Special Report: Veggies Can Make You Sick

Many thanks to Jen Gray for her inspiring photo ...

Yesterday's Wall Street Journal included this eye-grabbing headline: "When Eating Your Vegetables Makes You Sick".

Vegetables? Make us sick? Oh great, just what maligned-broccoli needs!

But it's serious business. (Hmmm. Or is it?

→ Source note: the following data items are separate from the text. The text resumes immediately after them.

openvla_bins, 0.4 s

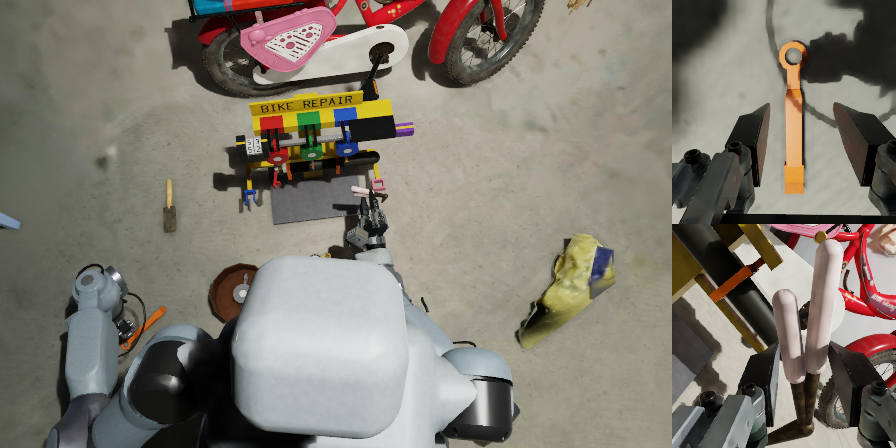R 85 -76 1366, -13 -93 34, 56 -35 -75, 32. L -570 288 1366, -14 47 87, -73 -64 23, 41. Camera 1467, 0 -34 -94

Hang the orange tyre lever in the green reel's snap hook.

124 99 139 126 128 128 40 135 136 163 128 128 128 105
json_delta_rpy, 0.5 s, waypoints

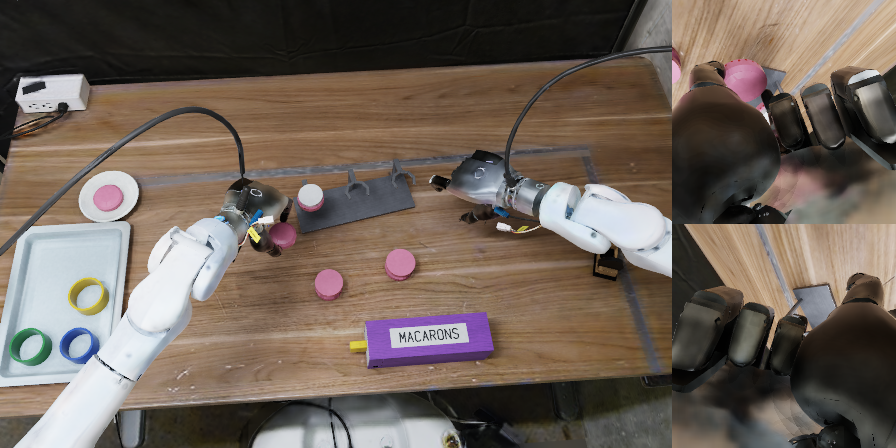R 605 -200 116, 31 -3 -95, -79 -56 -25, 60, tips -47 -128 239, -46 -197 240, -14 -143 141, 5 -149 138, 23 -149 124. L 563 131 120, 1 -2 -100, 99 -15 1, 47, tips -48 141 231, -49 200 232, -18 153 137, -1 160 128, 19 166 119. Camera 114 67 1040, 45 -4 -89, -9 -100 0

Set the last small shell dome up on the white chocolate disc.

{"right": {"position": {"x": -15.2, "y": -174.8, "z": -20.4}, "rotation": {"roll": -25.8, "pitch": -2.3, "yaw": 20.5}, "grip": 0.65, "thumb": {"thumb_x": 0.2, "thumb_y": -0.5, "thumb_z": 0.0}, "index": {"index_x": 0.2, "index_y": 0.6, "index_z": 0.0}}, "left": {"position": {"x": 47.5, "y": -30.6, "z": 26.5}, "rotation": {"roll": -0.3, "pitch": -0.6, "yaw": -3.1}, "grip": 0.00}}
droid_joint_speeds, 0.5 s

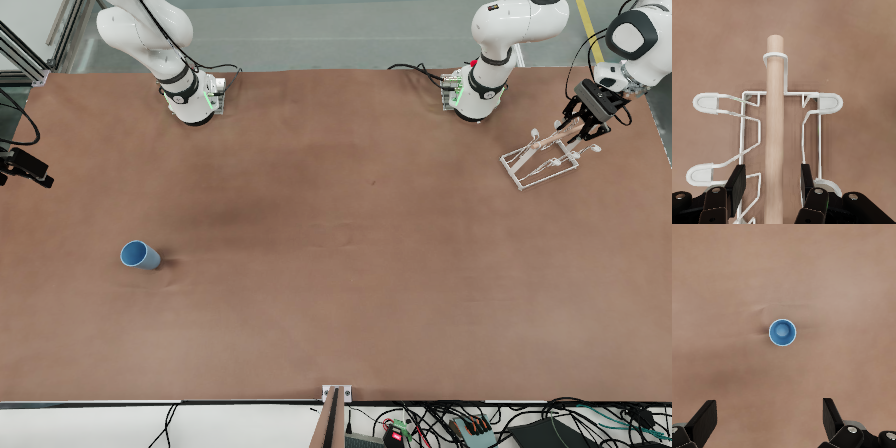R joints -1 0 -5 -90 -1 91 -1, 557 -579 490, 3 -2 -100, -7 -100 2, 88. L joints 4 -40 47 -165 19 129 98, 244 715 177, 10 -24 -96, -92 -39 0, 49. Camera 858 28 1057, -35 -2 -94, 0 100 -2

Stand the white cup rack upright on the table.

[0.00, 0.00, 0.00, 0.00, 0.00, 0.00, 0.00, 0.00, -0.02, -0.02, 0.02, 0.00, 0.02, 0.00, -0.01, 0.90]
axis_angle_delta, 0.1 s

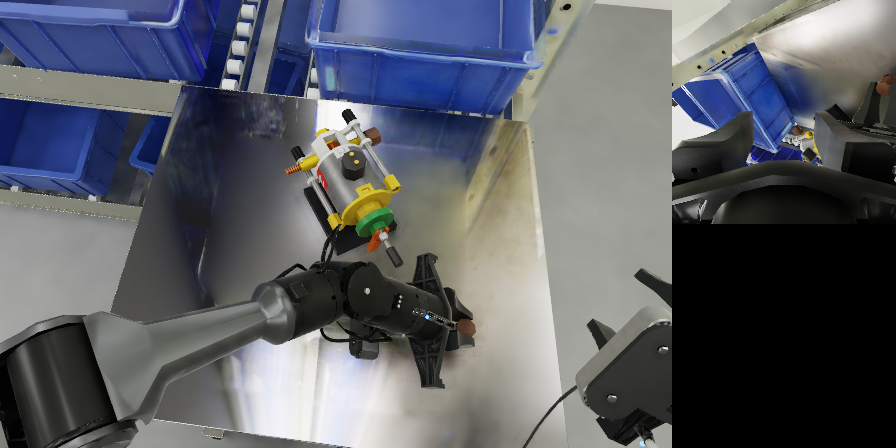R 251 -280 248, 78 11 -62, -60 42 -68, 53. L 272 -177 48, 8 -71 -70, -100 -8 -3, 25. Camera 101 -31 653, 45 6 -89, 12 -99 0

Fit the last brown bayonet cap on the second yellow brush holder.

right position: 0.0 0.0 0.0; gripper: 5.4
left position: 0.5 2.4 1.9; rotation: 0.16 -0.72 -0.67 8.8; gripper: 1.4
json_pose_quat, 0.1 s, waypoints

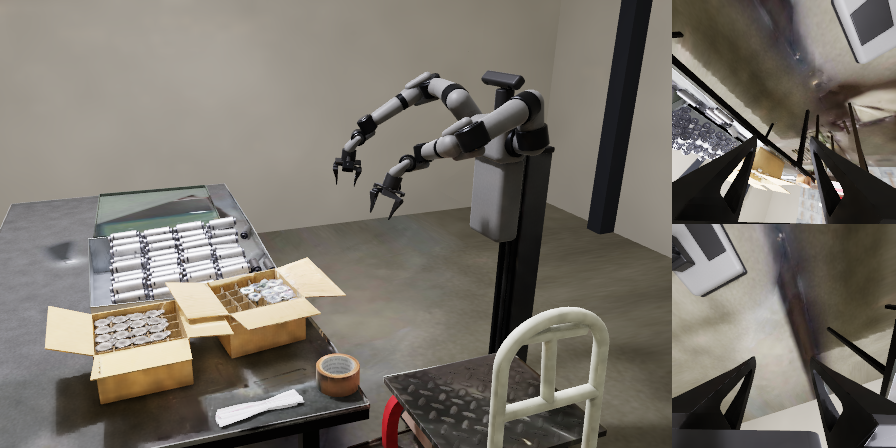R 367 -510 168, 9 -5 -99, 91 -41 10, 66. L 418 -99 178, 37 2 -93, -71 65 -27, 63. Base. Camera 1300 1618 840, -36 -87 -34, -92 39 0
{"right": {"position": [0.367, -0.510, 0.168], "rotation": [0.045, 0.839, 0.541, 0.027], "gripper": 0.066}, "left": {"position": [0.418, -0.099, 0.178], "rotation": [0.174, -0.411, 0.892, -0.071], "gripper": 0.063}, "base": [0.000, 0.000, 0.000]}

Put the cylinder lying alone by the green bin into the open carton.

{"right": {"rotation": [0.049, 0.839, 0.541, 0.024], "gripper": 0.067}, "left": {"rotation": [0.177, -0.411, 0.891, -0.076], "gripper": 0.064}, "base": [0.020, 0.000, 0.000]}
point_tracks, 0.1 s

Keep reading.) Here's a summary of the story:
  • The good news is that Americans (sorry, rest of the world, no data cited ..) are eating more fruits and vegetables
    • In 1990, per capita consumption was 287 pounds per year, about 3/4 a pound a day
    • In 2003, it increased by 15+ percent to 332 pounds per year, about nine-tenths of a pound a day

  • The bad news is that fruits and vegetables are now responsible for more large-scale outbreaks of food-borne illnesses than meat, poultry or eggs due, it's said, to:
    • Centralization of produce distribution
    • Increased reliance on imports
    • Growing popularity of 'convenience' produce (think bags of spinach, pre-cut coleslaw, cantaloupe halves)
  • Examples cited included
    • E. coli infections from Dole pre-cut salads
    • Hepatitis A infections from Mexican onions
    • Salmonella from fresh tomatoes
  • Five items are especially problematic
    • Tomatoes (since salmonella can enter the tissue via the stem and skin cracks so washing doesn't help much)
    • Melons but especially cantaloupe (since bacteria from rainwater, birds sitting on them, etc can enter through cracks and crevices in the rind)
    • Lettuce
    • Sprouts
    • Green onions
  • Putting it all in perspective (disclaimer, this is my own AK angle and not included in the Wall Street story)
    • The study period reported 554 food-borne illness outbreaks affecting 28,000 people -- over 14 years
    • That's 40 outbreaks a year, affecting about 2000 people a year
    • That said, it does appear that produce-related instances are up almost 43% when consumption is up only the previously cited 15%
  • That said, what it's suggested we consumers can do to protect themselves (the AK view of these suggestions is that they are nothing new but good reminder precautions )
    • Separate fruits and vegetables from meat items right at the grocery -- in the cart, the checkout, the bags (now if only my local Schnucks grocery practiced this, just last night the pork tenderloin was bagged with some fresh apples)
    • Refrigerate cut, peeled or cooked fresh fruits or vegetables within two hours
    • Wash cutting boards, knives, peelers and other tools along with work surface before and After (AK: why before if done after the prior use?) with hot water and soap
    • Don't use the same cutting board for fruits/vegetables and meat without washing with hot water and soap in between (this is why I have, and regularly use, four cutting boards)
    • Cook or throw away fruits or vegetables that have touched raw meat, poultry, seafood or their juices
    • Remove bruised or damaged portions of fruits and vegetables before cooking and especially before eating raw
Source: Wall Street Journal, November 30, 2005,
"When Eating Vegetables Can Make You Sick" by Jane Zhang

2 comments:

This is an important issue, I'm glad you brought it up!

Ontario just destroyed its entire crop of bean sprouts because of salmonella. It was weird eating pad thai in a restaurant with no sprouts.